The captain took his hat to escort her as far as the gate.

"A quiet place," he said, looking round the little court, "and a happy place for the last days of improvident old men like me. Yet some of us grumble. Forgive my plain speech about the work."

"There is nothing to forgive, indeed, Captain Sorensen. Will you let me call upon you sometimes?"

She gave him her hand. He bowed over it with the courtesy of a captain on his own quarter-deck. When she turned away she saw that a tear was standing in his eyes.

"Father!" cried Nelly, rushing into his arms, "did you ever see anybody like her? Oh! oh! do you think I really shall do for her?"

"You will do your best, my dear. It is a long time, I think, since I have seen and spoken with any one like that. In the old days I have had passengers to Calcutta like her; but none more so, Nelly – no, never one more so."

"You couldn't, father." His daughter wanted no explanation of this mysterious qualification. "You couldn't. She is a lady, father;" she looked up and laughed.

"It's a funny thing for a real lady to open a dressmaker's shop on Stepney Green, isn't it?"

Remark, if you please, that this girl had never once before, in all her life, conversed with a lady; using the word in the prejudiced and narrow sense peculiar to the West End. Yet she discovered instantly the truth. Whence this instinct? It is a world full of strange and wonderful things; the more questions we ask, the more we may; and the more things we consider, the more incomprehensible does the sum of things appear. Inquiring reader, I do not know how Nelly divined that her visitor was a lady.

CHAPTER VIII.

WHAT HE GOT BY IT

A dressmaker's shop, without a dressmaker to manage it, would be, Angela considered, in some perplexity, like a ship without a steersman. She therefore waited with some impatience the promised visit of Rebekah Hermitage, whom she was to "get cheap," according to Mr. Bunker, on account of her Sabbatarian views.

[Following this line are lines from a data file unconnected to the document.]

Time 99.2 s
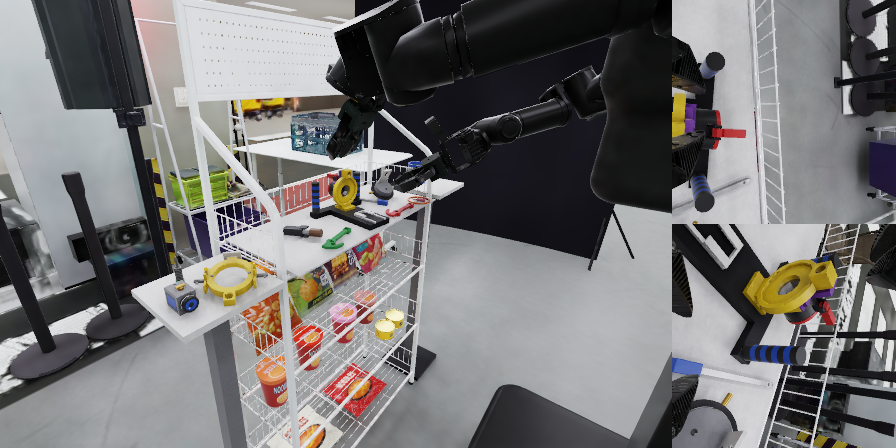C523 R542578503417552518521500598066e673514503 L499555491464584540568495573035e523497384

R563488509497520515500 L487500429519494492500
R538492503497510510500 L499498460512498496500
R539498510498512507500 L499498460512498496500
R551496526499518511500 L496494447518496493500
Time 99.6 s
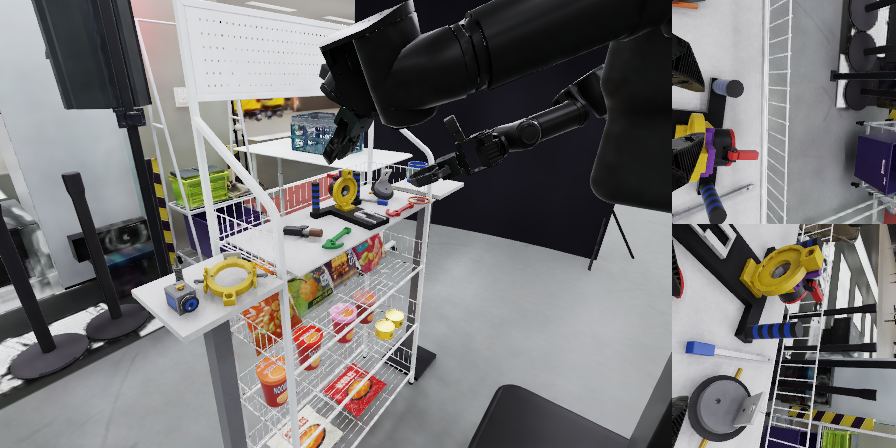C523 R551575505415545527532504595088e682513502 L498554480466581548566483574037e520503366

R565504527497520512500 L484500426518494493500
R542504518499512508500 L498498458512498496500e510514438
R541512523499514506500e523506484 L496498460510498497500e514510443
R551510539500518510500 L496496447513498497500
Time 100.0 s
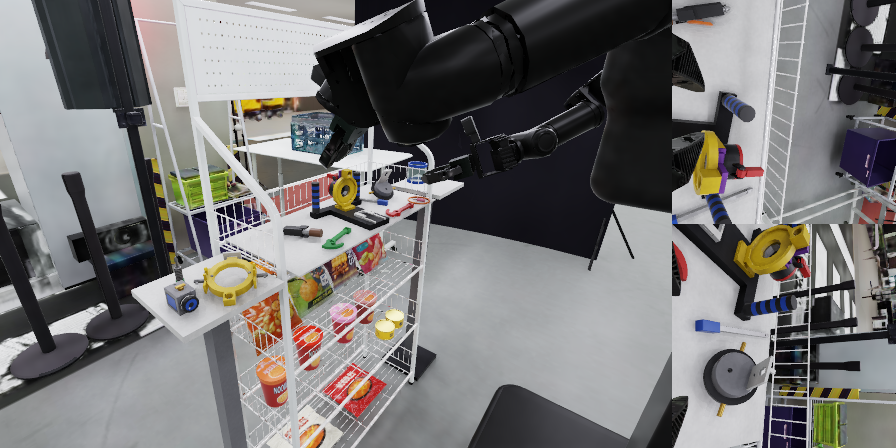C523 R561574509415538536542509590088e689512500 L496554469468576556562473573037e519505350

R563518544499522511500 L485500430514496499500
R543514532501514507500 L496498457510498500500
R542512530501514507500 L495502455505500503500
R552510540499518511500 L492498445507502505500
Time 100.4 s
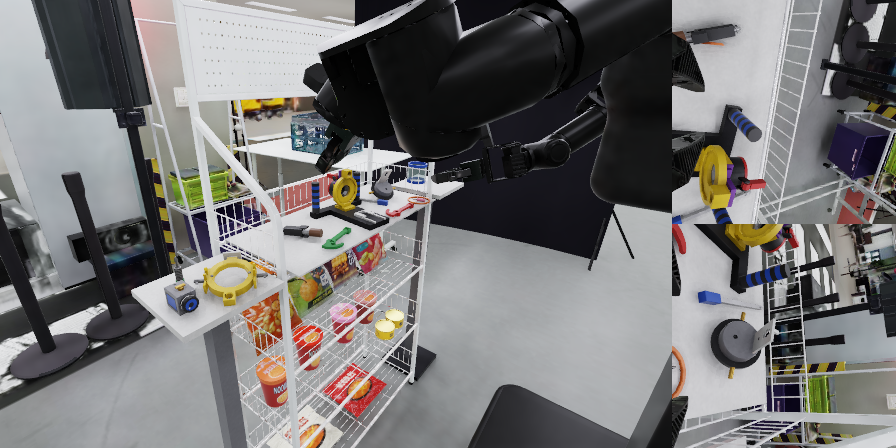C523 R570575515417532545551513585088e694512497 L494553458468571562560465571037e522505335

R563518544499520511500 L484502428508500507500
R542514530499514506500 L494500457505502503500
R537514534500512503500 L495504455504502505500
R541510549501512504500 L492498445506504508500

She came in the evening, while Angela was walking on the Green with the sprightly cabinet-maker. It was sunset, and Angela had been remarking to her companion, with a sort of irrational surprise, that the phenomena coincident with the close of the day are just as brilliantly colored and lavishly displayed for the squalid East as for the luxurious West. Perhaps, indeed, there are not many places in London where sunset does produce such good effects as at Stepney Green. The narrow strip, so called, in shape resembles too nearly a closed umbrella or a thickish walking-stick; but there are trees in it, and beds of flowers, and seats for those who wish to sit, and walks for those who wish to walk. And the better houses of the Green – Bormalack's was on the west, or dingy side – are on the east, and face the setting sun. They are of a good age, at least a hundred and fifty years old; they are built of a warm red brick, and some have doors ornamented with the old-fashioned shell, and all have an appearance of solid respectability, which makes the rest of Stepney proud of them. Here, in former days, dwelt the aristocracy of the parish; and on this side was the house taken by Angela for her dressmaking institution, the house in which her grandfather was born. The reason why the sunsets are more splendid and the sunrises brighter at Stepney than at the opposite end of London, is, that the sun sets behind the great bank of cloud which forever lies over London town. This lends his departure to the happy dwellers of the East strange and wonderful effects. Now, when he rises, it is naturally in the East, where there is no cloud of smoke to hide the brightness of his face.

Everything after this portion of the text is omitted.